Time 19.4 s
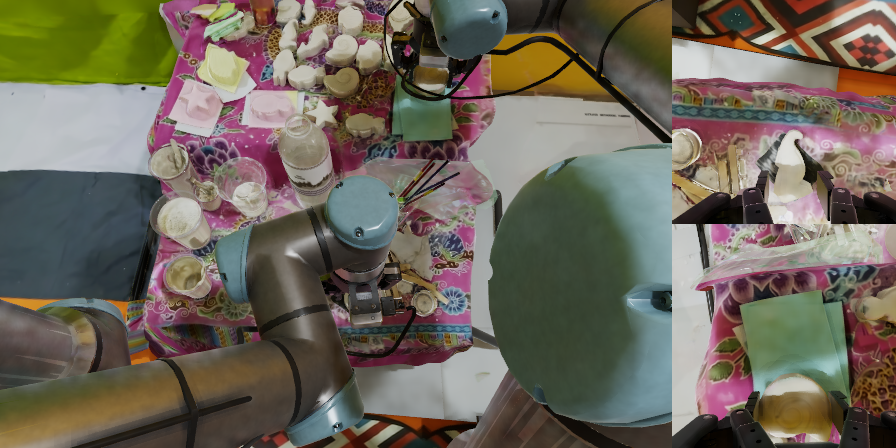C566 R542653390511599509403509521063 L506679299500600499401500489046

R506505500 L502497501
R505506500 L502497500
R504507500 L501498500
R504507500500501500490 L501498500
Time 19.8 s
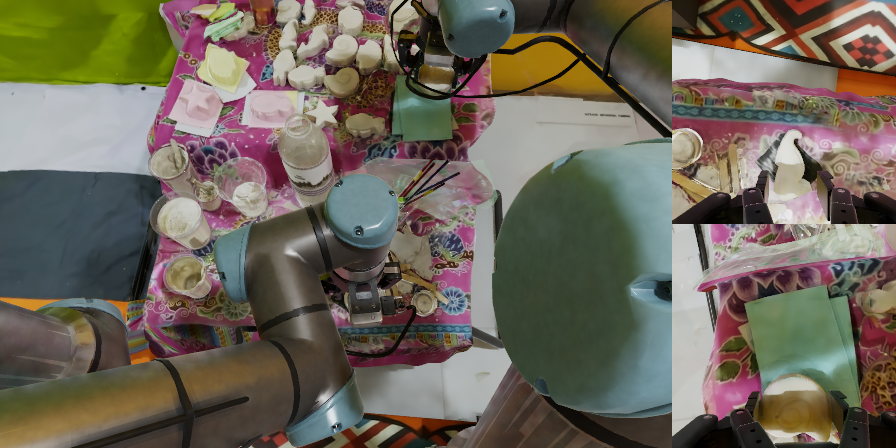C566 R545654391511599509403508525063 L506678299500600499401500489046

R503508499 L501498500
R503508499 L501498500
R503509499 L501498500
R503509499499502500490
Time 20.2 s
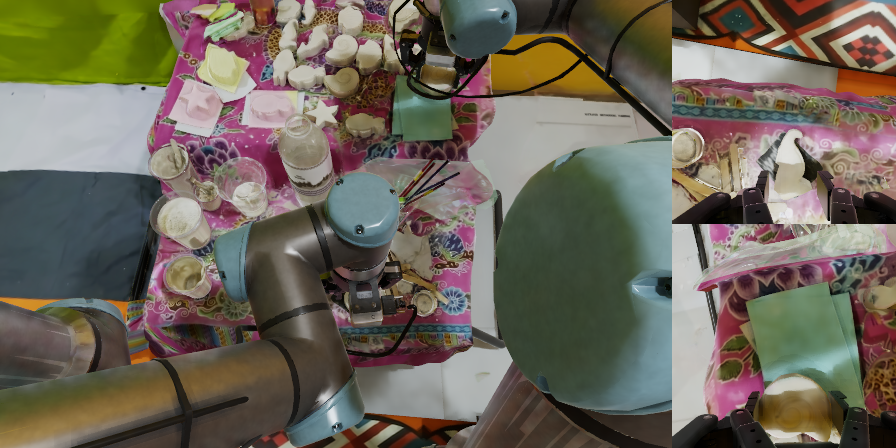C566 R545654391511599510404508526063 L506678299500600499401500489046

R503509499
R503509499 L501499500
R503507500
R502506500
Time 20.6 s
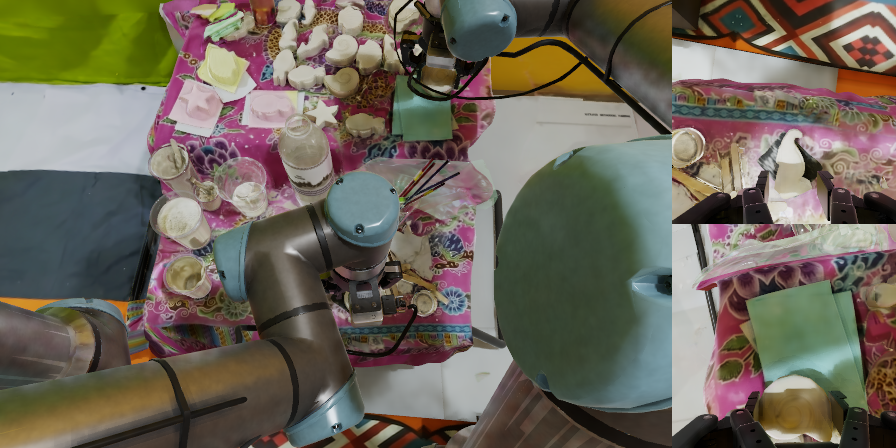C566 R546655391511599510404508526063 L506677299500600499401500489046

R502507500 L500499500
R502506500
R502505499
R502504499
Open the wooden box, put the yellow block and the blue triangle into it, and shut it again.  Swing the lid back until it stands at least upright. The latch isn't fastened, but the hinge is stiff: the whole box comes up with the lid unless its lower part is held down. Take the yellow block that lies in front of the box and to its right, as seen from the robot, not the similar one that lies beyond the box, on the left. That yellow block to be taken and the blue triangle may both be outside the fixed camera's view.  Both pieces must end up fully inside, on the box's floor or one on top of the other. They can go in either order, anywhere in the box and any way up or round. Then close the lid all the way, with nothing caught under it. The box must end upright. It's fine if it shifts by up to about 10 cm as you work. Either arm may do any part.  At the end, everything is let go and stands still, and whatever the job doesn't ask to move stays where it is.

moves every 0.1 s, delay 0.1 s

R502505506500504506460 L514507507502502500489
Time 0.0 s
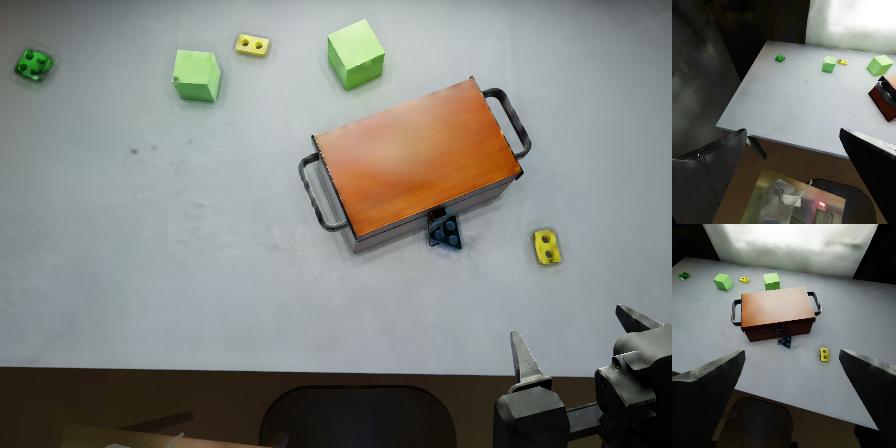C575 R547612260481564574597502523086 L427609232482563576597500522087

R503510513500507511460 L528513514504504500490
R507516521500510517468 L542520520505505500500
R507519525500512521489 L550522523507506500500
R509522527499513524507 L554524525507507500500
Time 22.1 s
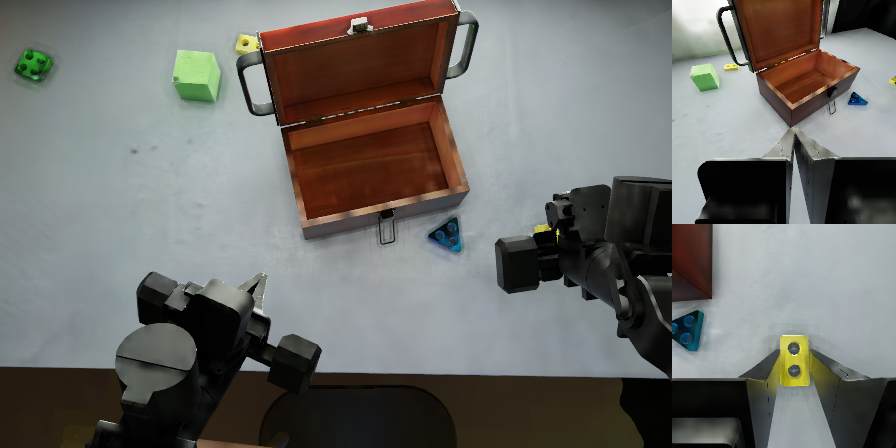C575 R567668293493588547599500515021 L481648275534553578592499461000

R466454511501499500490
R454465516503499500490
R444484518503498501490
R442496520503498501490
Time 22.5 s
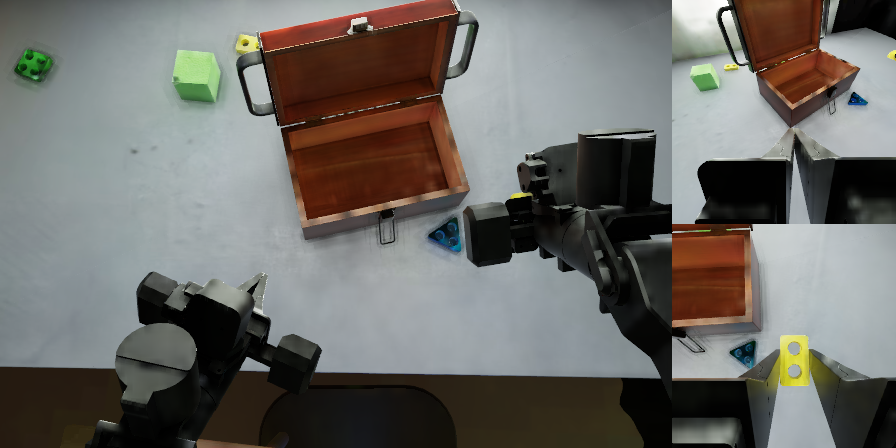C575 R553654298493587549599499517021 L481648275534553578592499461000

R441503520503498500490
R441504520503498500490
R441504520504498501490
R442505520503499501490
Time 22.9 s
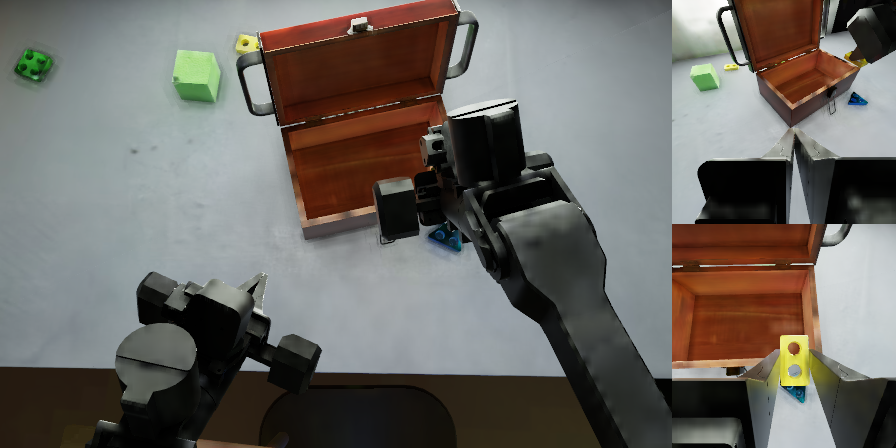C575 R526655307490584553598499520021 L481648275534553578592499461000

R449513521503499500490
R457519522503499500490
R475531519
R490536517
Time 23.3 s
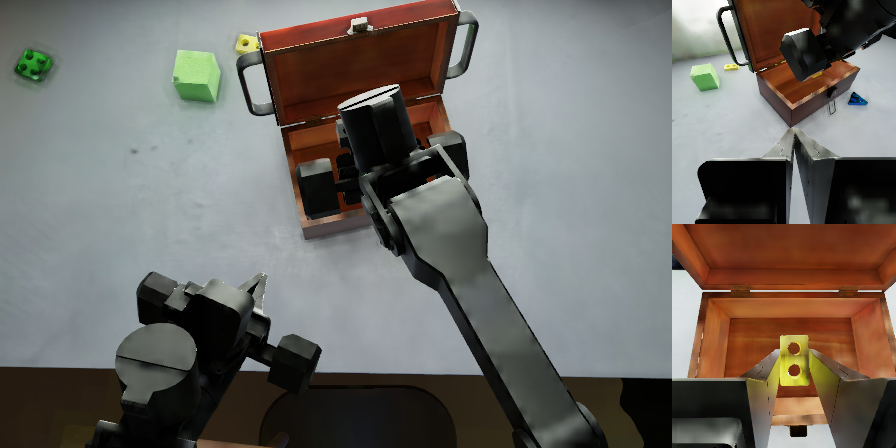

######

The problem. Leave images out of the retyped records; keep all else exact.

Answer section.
Time 19.4 s
C566 R542653390511599509403509521063 L506679299500600499401500489046

R506505500 L502497501
R505506500 L502497500
R504507500 L501498500
R504507500500501500490 L501498500
Time 19.8 s
C566 R545654391511599509403508525063 L506678299500600499401500489046

R503508499 L501498500
R503508499 L501498500
R503509499 L501498500
R503509499499502500490
Time 20.2 s
C566 R545654391511599510404508526063 L506678299500600499401500489046

R503509499
R503509499 L501499500
R503507500
R502506500
Time 20.6 s
C566 R546655391511599510404508526063 L506677299500600499401500489046

R502507500 L500499500
R502506500
R502505499
R502504499
Open the wooden box, put the yellow block and the blue triangle into it, and shut it again.  Swing the lid back until it stands at least upright. The latch isn't fastened, but the hinge is stiff: the whole box comes up with the lid unless its lower part is held down. Take the yellow block that lies in front of the box and to its right, as seen from the robot, not the similar one that lies beyond the box, on the left. That yellow block to be taken and the blue triangle may both be outside the fixed camera's view.  Both pieces must end up fully inside, on the box's floor or one on top of the other. They can go in either order, anywhere in the box and any way up or round. Then close the lid all the way, with nothing caught under it. The box must end upright. It's fine if it shifts by up to about 10 cm as you work. Either arm may do any part.  At the end, everything is let go and stands still, and whatever the job doesn't ask to move stays where it is.

moves every 0.1 s, delay 0.1 s

R502505506500504506460 L514507507502502500489
Time 0.0 s
C575 R547612260481564574597502523086 L427609232482563576597500522087

R503510513500507511460 L528513514504504500490
R507516521500510517468 L542520520505505500500
R507519525500512521489 L550522523507506500500
R509522527499513524507 L554524525507507500500
Time 22.1 s
C575 R567668293493588547599500515021 L481648275534553578592499461000

R466454511501499500490
R454465516503499500490
R444484518503498501490
R442496520503498501490
Time 22.5 s
C575 R553654298493587549599499517021 L481648275534553578592499461000

R441503520503498500490
R441504520503498500490
R441504520504498501490
R442505520503499501490
Time 22.9 s
C575 R526655307490584553598499520021 L481648275534553578592499461000

R449513521503499500490
R457519522503499500490
R475531519
R490536517
Time 23.3 s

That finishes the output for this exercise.